Welcome to the second edition of the Tzu & Co In-review. With so much activity in the world of digital, I realise how difficult it is to keep up. Each issue I’ll cover what we’ve found at Tzu & Co to be the most important, ‘not-to-miss’ stories, articles and announcements. I’ll cover strategy, communication, platforms, trends, opinions and everything in-between. This issue, we focus primarily on the art of making better decisions and what that means for your strategy…

Fabian Sky Business


I spoke on Sky Business News Live about Tzu & Co’s approach to solving strategic business problems through digital.  I’ll share a link to the video when we get a copy.

The interview more so focused on our solution-agnostic business model at Tzu. I wanted to talk more about digital business problems we’re seeing (which we only touched on in the 3-minute interview. I would’ve liked to have gone in more depth, but next time).

The main points I wanted to make are:

  1. Businesses need to transform from businesses that do digital, to digital businesses, if they want to grow in the modern digital world. There is a major difference.
  2. Remove biases in your analysis process, be cautious of affect heuristics for example.
  3. Improve the decision-making process. Remove cognitive biases.
  4. Question your analyst or agencies recommendation and reporting integrity for their own biases.

With this in mind, I have curated some interesting topics that expand on these problems, and provide great frameworks to solve them.


“Every moment in business happens only once. The next Bill Gates will not build an operating system. The next Larry Page or Sergey Brin won’t make a search engine. And the next Mark Zuckerberg won’t create a social network. If you are copying these guys, you aren’t learning from them.

Of course, it’s easier to copy a model than to make something new. Doing what we already know how to do takes the world from 1 to n, adding more of something familiar. But every time we create something new, we go from 0 to 1.”

-Peter Thiel, Zero to One.

In Zero to One, Peter Thiel, billionaire Venture Capitalist and co-founder of PayPal outlines his thesis on the need for entrepreneurs and business leaders to focus on building new things, creating new markets and disrupting their own models to meet the bigger challenges we are facing.

This focus on the evolution of business strategy has its roots in the Blue Ocean Strategy model created W. Chan Kim and Renée Mauborgne. The concept of 1 to n is a Red Ocean strategy – increasing competition in existing markets that creates eventual commoditised products and a race to the bottom that turns the ocean bloody. 0 to 1 is our Blue Ocean – new markets and brand equity that last for decades.

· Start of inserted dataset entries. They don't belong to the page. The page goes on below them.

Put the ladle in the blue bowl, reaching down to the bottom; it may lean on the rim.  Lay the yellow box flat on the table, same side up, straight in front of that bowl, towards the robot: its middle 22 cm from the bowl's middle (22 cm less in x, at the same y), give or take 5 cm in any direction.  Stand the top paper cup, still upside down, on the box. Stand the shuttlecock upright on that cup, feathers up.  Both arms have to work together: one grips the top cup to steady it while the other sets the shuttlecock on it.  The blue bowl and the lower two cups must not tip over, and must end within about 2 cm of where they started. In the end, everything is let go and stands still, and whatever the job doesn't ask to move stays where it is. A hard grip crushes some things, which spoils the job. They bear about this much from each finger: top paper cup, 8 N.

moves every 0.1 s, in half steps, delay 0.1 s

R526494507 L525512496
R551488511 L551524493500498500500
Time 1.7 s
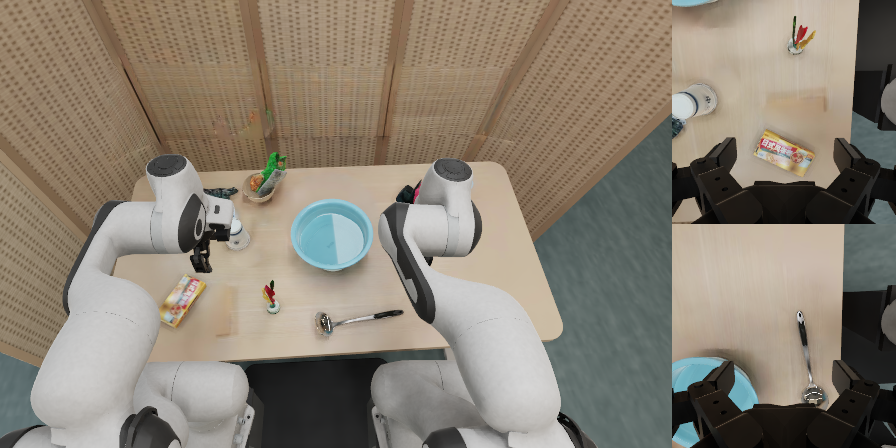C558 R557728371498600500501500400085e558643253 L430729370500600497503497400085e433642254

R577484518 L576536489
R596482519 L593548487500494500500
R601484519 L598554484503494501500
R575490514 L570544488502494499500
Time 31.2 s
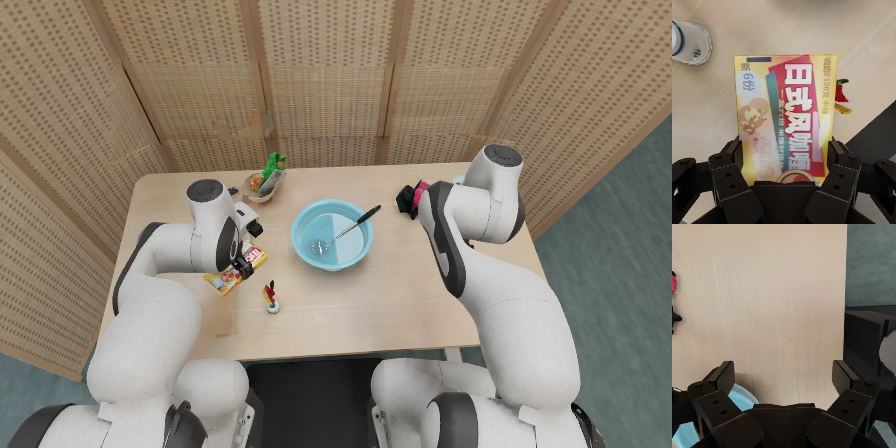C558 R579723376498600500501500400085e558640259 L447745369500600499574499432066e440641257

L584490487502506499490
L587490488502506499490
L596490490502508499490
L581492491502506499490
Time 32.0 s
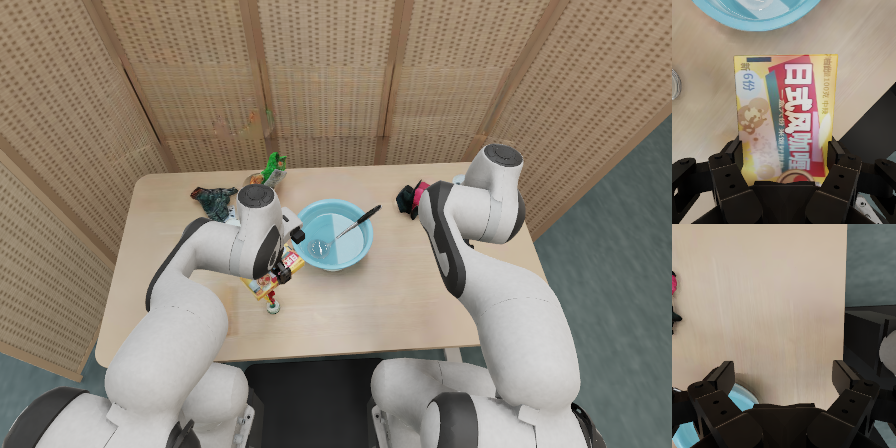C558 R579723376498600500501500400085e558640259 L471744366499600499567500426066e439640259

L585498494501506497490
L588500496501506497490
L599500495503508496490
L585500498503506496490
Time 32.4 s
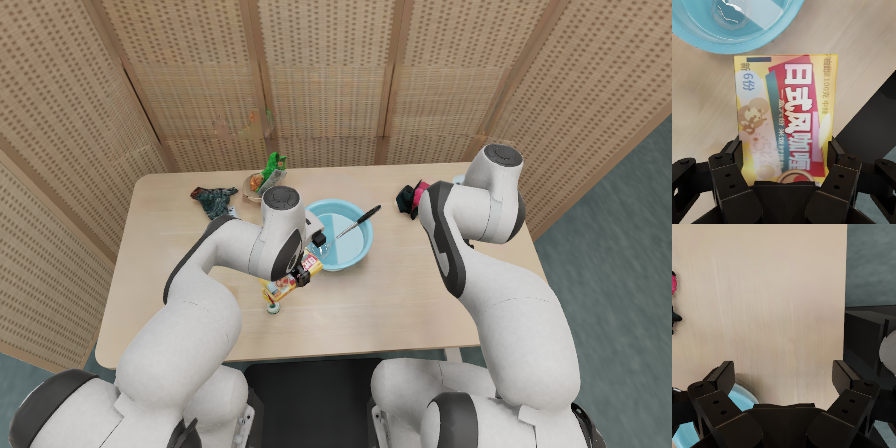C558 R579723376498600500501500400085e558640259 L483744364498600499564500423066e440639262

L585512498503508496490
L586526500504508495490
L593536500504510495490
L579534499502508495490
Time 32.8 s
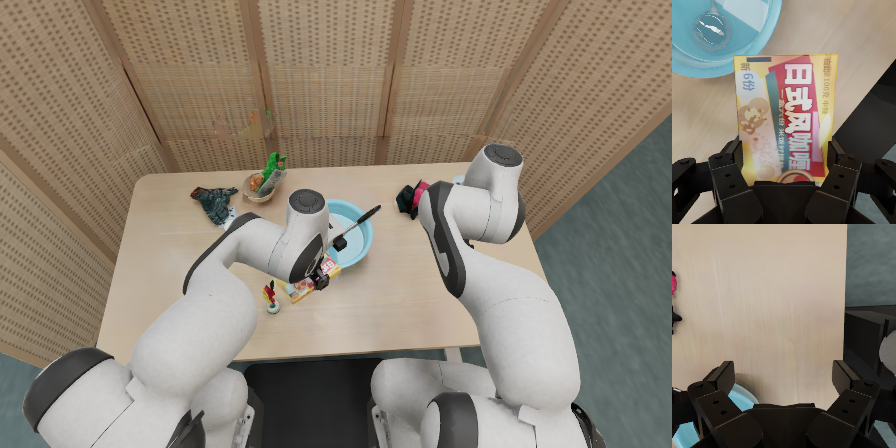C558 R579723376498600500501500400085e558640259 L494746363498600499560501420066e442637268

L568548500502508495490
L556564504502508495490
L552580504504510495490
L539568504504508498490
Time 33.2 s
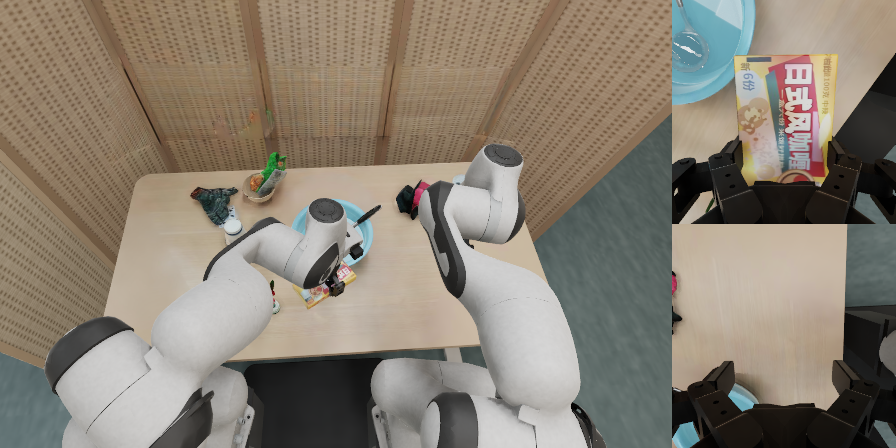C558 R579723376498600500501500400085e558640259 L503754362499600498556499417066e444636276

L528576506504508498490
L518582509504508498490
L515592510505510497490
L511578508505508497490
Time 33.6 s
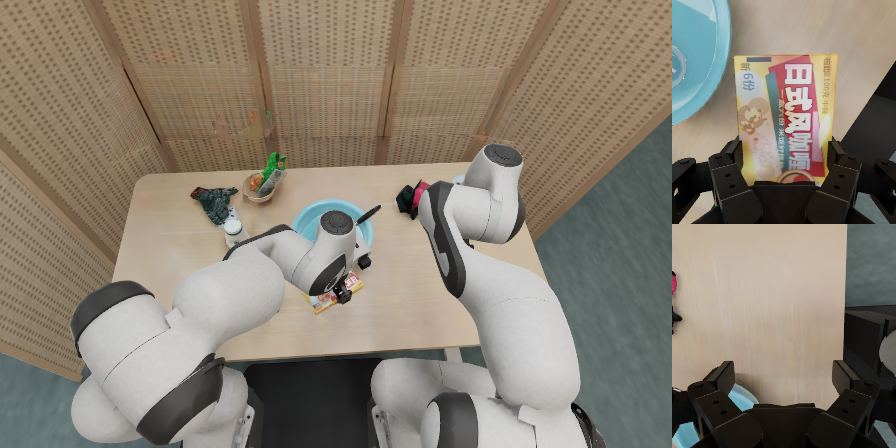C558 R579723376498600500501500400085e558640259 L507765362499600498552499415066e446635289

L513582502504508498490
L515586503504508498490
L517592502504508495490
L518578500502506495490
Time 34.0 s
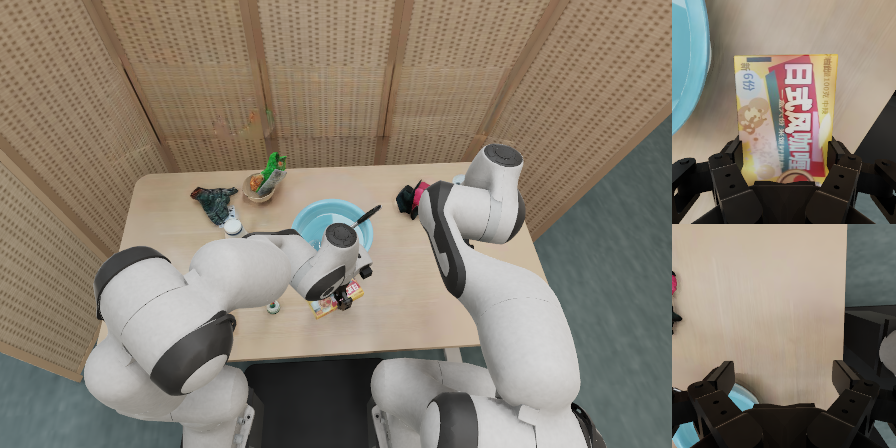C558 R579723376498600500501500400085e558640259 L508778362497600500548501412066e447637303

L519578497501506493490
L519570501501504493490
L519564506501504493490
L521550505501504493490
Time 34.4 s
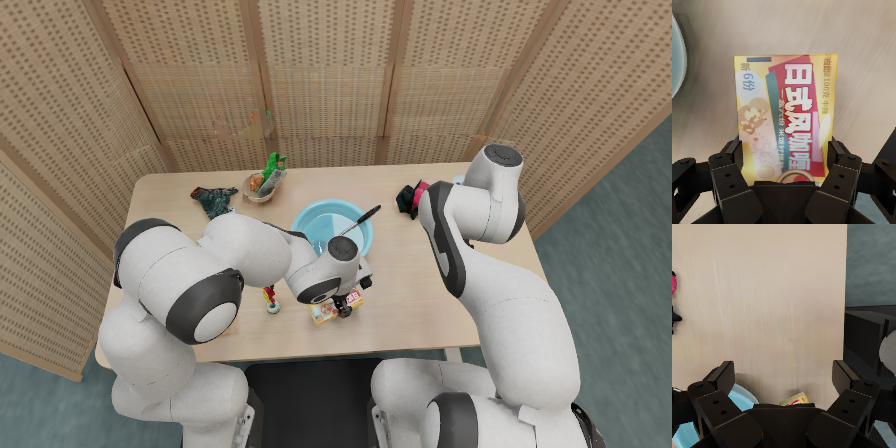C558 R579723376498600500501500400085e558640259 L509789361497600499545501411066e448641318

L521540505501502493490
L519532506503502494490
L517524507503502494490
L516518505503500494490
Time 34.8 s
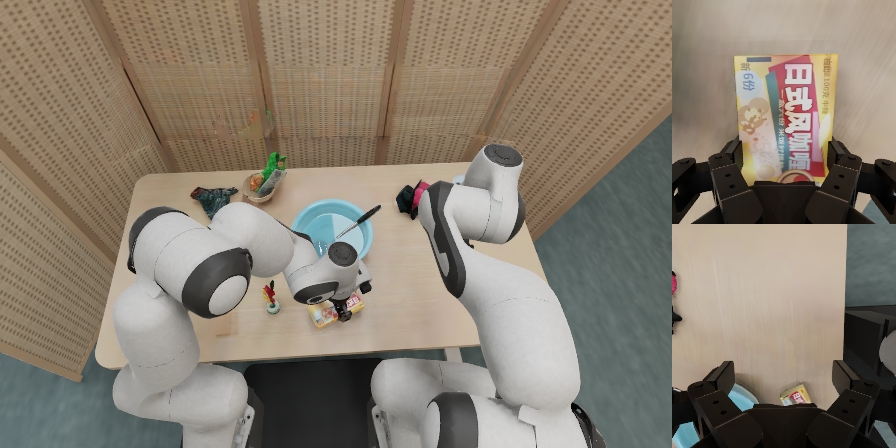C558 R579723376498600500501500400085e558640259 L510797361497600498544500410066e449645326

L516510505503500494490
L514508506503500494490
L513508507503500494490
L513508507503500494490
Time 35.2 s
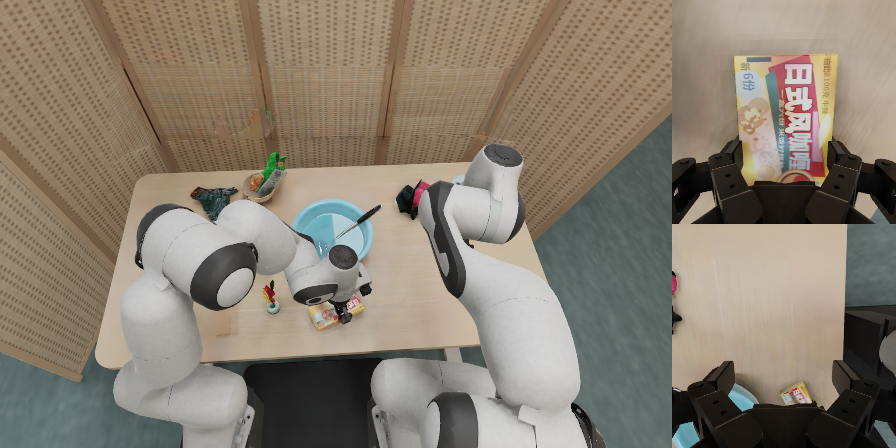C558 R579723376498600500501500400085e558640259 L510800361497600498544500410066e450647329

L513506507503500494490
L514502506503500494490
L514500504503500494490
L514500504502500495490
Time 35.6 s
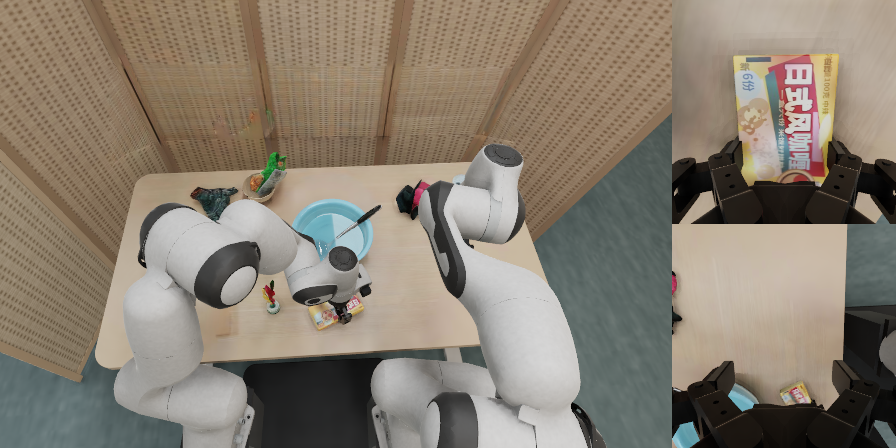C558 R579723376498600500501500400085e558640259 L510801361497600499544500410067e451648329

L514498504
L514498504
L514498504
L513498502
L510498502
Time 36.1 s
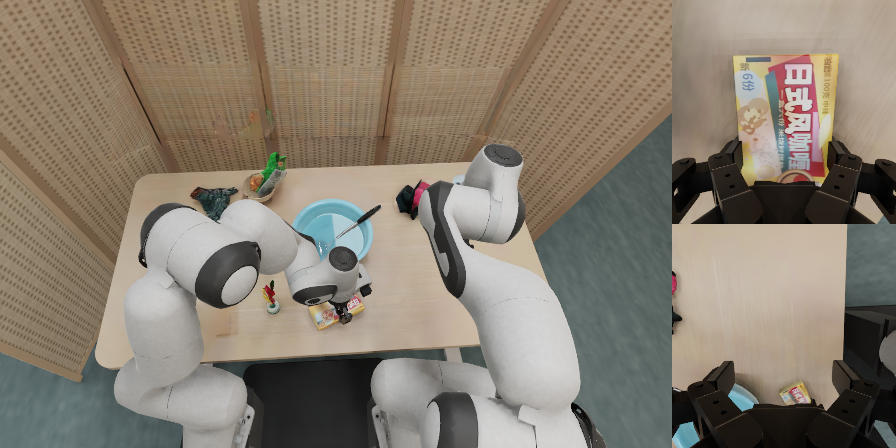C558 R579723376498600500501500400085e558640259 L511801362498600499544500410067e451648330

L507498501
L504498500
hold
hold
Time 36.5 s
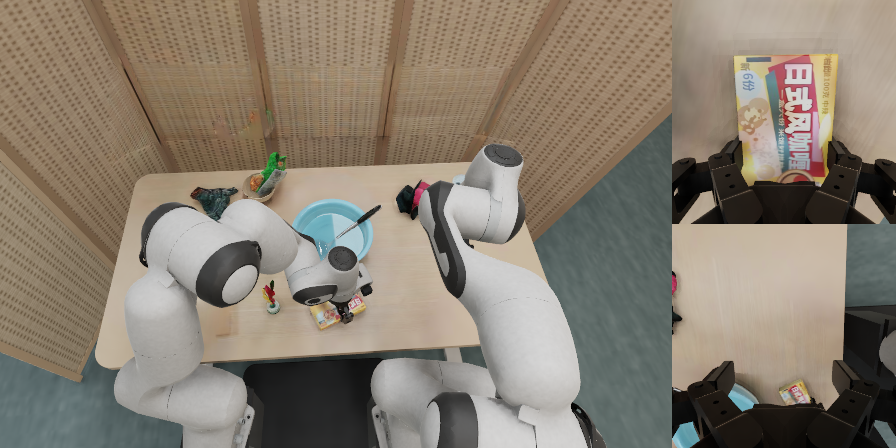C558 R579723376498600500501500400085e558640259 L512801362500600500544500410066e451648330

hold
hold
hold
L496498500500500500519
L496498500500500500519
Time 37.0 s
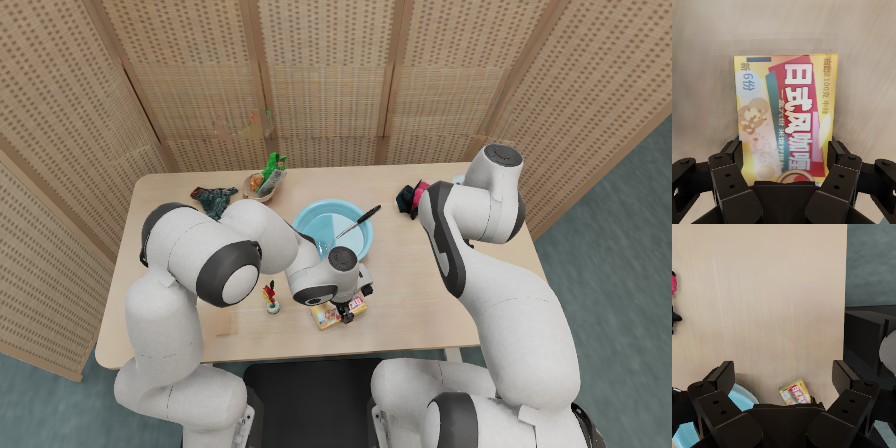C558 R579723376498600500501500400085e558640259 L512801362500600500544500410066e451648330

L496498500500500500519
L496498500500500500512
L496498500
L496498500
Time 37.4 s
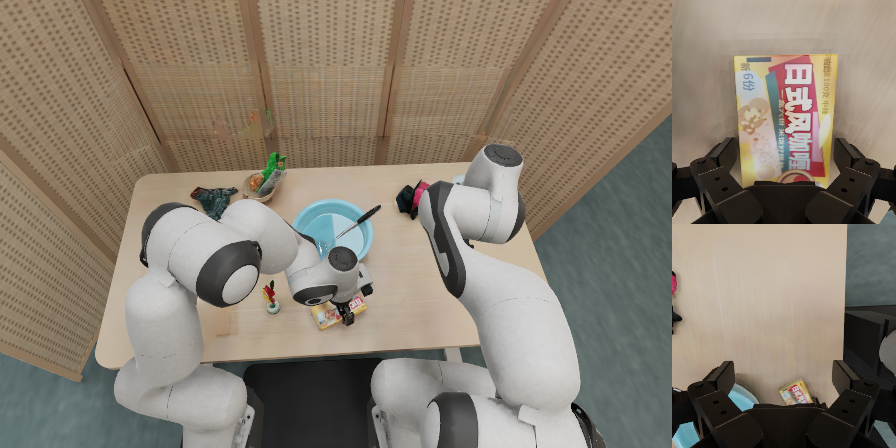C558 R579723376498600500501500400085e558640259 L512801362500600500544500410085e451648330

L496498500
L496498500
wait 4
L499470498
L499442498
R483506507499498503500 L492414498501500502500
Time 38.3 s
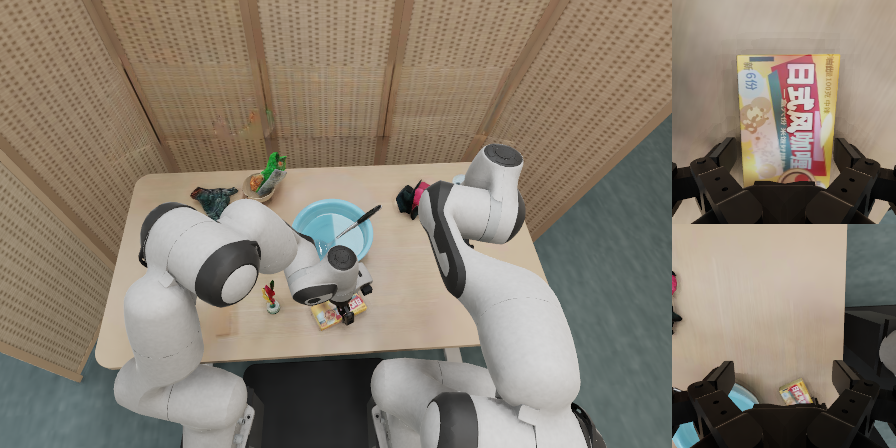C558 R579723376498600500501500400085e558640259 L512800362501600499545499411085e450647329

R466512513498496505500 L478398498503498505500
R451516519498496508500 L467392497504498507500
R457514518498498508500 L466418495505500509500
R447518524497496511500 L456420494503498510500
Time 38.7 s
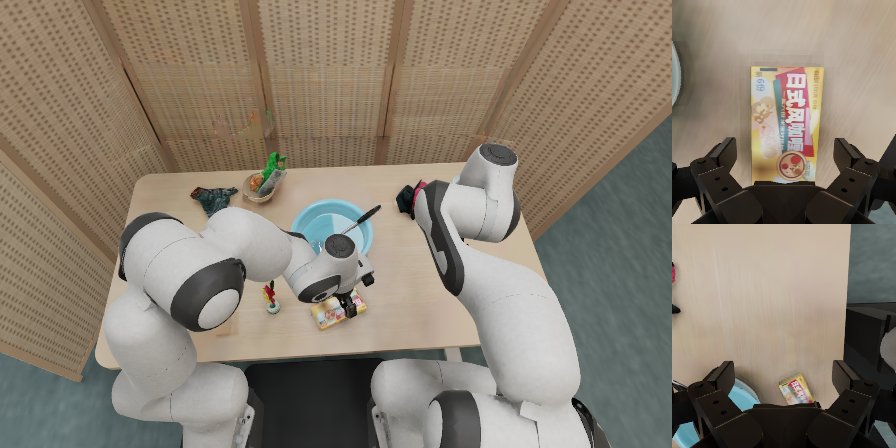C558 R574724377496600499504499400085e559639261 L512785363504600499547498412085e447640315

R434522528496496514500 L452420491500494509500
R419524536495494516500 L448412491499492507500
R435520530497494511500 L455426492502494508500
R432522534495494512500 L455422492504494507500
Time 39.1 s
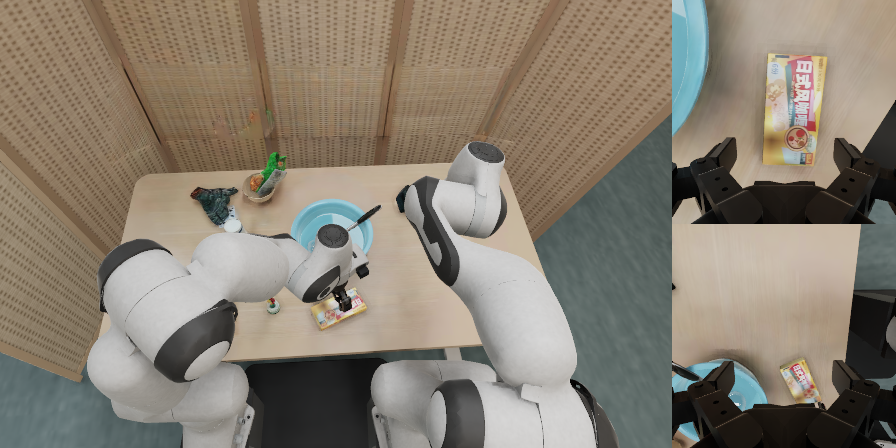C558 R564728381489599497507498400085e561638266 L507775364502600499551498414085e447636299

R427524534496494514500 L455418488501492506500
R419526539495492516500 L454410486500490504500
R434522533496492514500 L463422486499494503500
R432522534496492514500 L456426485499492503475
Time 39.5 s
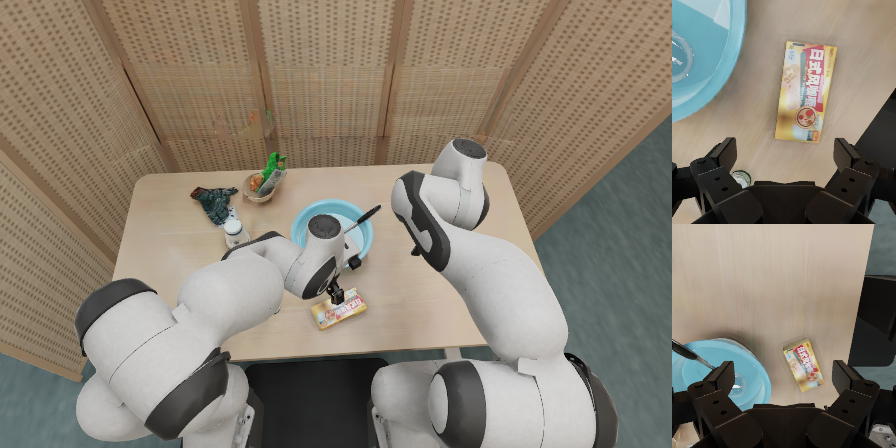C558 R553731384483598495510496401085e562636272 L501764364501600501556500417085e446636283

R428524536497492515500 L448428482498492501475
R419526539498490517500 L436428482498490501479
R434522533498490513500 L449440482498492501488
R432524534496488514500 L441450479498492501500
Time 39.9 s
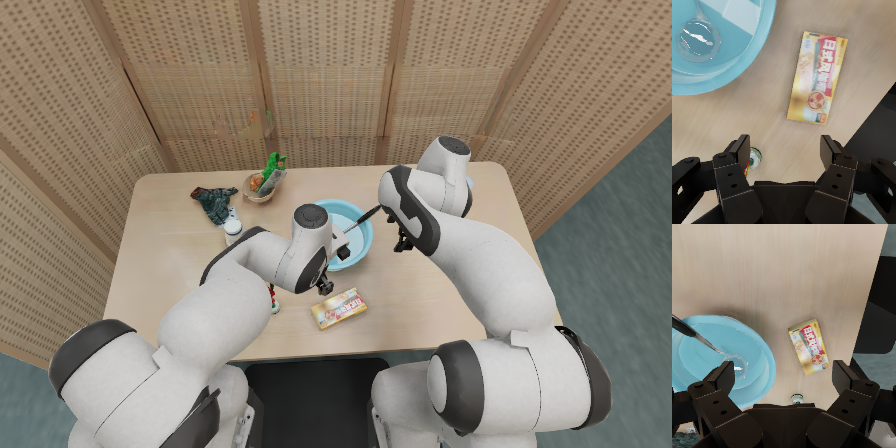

I always recommend starting from the beginning on topics, so check out the original essay to get a deeper understanding of the definition, a framework to structure thinking, and some great real world examples.

Read it here

Blue Ocean strategy is not just a new way of thinking about organizational strategy and design. Business Owners are now applying these principles to the ways they lead organisations, engage talent and drive profitable growth with new opportunity.

Check out this informative webinar that describes the next evolution of Blue Ocean – applying this thinking to your leadership approach.

View here

Now you have a solid understanding of the theory of Blue Ocean strategy, what does this look like in a contemporary sense right now? Fast Company have just released their Most Innovative Companies of 2015 list, a veritable boot camp on Blue Ocean strategy from some of the most interesting organisations around the world.

I highly recommend taking a look at the full list of case studies – not only does it show new startups making bold leaps, it shows how large, entrenched organisations are disrupting their own businesses to create new value.

Read here

Embarking on any new strategy or change process often requires confronting our ingrained mental models and inherent bias. The process of developing a strategy can uncover some hard truths we need to challenge and overcome, and unless we keep an open mind and question what we believe to be true, we could be creating a recipe for failure.

This article does a great job of introducing the concept of cognitive bias, and provides a 12 step checklist to run through on any large strategic decisions to ensure you are adding discipline and rigour to the process.

Read here

Interested in more examples of Cognitive Bias? Daniel Kahneman runs through some of the key examples and how to overcome them in these short series of videos.

Watch here

When creating and executing strategies, what we need is purpose, not passion. An interesting article from Ryan Holiday on why being too passionate may be your ego getting in the way, and how you should be thinking to get great stuff done.

Read here


People don’t buy products, they buy the experience of using a product. For this reason, rituals and sensory experiences are powerful triggers that can be leveraged to drive purchase decisions. In this article, Paul Milone dives into the Science of Sensory Marketing, and how you need to think about the subtle ways customers engage with your products and services.